The odds-on favourite to bring home a new gong to the Republic of Ireland is Dede, in Baltimore, the restaurant opened by the Turkish chef Ahmet Dede, who won a Michelin star for the now shuttered Mews restaurant, nearby.
Dede was awarded nine out of 10 in my review in The Irish Times last summer. He has all the ingredients the inspectors look for: as a former Michelin-star chef, he is a known quantity; he is backed by a supportive business partner, Maria Archer; and the guide has shared its pre-Christmas visit on social media.
In London, we may see a three-star award for an Irish chef, if Core by Clare Smyth lands a third star
Other contenders include Allta, in Dublin, headed by Niall Davidson, a chef the inspectors will be familiar with from his time in London. But as it was open for only a limited time, Michelin is unlikely to have had sufficient opportunities to visit. It should be a shoo-in for 2022.
Bastible, in Dublin, has been in the frame, but, again, it is unlikely that the inspectors have had enough opportunity to visit since the departure of the Noma alumnus Cúán Greene.
Liath, in Blackrock in south Co Dublin, is rumoured to be on the watch list as somewhere with ambitions beyond one star, but as it has been closed for most of 2020, no change is expected there.

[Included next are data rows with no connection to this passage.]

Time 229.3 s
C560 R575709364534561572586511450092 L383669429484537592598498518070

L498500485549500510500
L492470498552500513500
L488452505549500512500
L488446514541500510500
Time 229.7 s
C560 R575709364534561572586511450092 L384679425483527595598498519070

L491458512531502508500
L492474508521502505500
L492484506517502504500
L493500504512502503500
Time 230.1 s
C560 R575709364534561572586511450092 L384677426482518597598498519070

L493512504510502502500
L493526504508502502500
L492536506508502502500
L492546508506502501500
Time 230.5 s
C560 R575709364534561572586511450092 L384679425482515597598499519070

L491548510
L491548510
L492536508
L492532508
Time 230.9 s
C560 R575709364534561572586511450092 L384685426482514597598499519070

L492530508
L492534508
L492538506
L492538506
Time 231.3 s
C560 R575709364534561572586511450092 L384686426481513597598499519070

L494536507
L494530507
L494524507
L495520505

For the Bib Gourmand awards, which the guide defines as places that offer “good quality, good value cooking”, there is potential for more additions, including Pickle, Volpe Nera, Mamó, Potager, and Woodruff in Dublin; Beach House, in Tramore, Co Waterford; and Éan, in Galway; as well as places Michelin visited recently: Quinlan & Cooke, in Kerry; An Port Mór in Westport, Co Mayo; Oar Doolin in Co Clare; and Goldie and Cush, in Cork.
The buzz is more likely to be around the new “green star” award for “restaurants committed to advocating a virtuous, sustainable approach to gastronomy”. Aishling Moore’s fin-to-tail fish cookery at Goldie is likely to be on point, as is Loam, which received the sustainability award last year, and Ean, its recently opened sister restaurant.

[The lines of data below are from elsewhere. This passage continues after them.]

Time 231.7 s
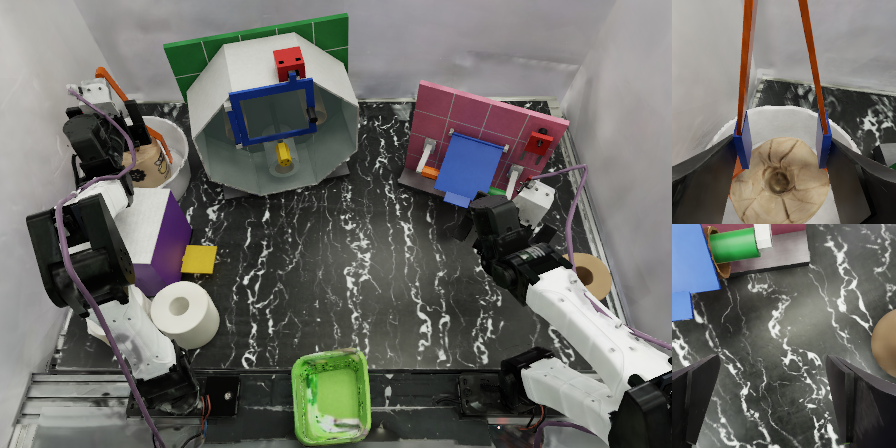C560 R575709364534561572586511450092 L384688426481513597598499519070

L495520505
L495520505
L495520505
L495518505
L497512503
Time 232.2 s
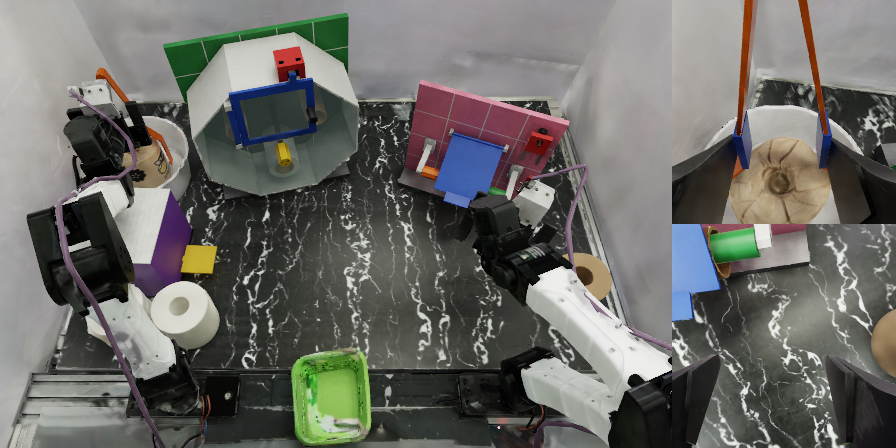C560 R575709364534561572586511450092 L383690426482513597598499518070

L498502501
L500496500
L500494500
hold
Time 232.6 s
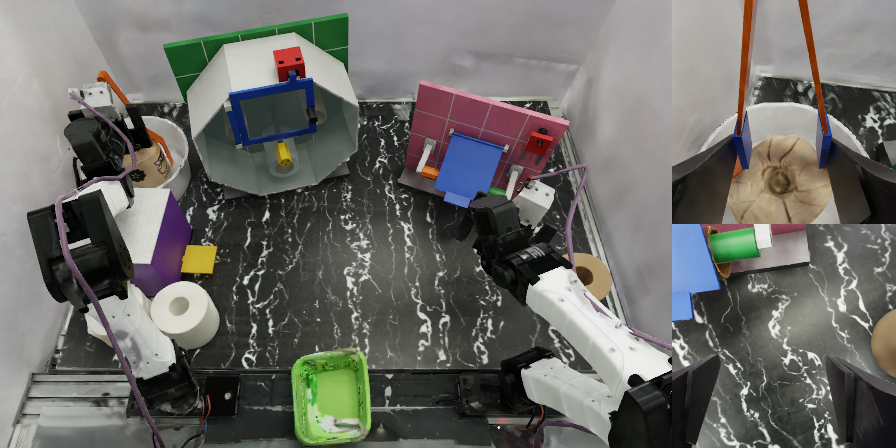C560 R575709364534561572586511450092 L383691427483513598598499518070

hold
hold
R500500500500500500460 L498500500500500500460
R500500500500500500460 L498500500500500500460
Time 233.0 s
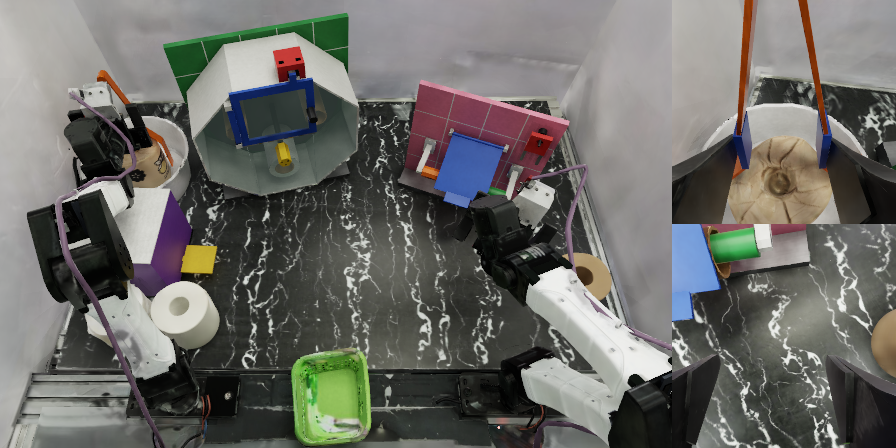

We will see the return of the sommelier award, which was won by Jurica Gojevic of Adare Manor in 2019, and also two new awards: young chef and service. Also of interest is the recently launched Michelin app, which is free of charge (indicating that we, the diners, are the product) and allows access to more than 20,000 selected restaurants and hotels globally. User friendly and well designed, it will soon include a booking mechanism.
At this evening’s ceremony, which will be hosted by Gwendal Poullennec, the international director of Michelin Guides, we can expect slick PR videos; speeches peppered with words like tenacity, resilience, excellence and creativity; and, we are hoping, a few wins for Ireland’s wonderful chefs, who deserve so much of our support.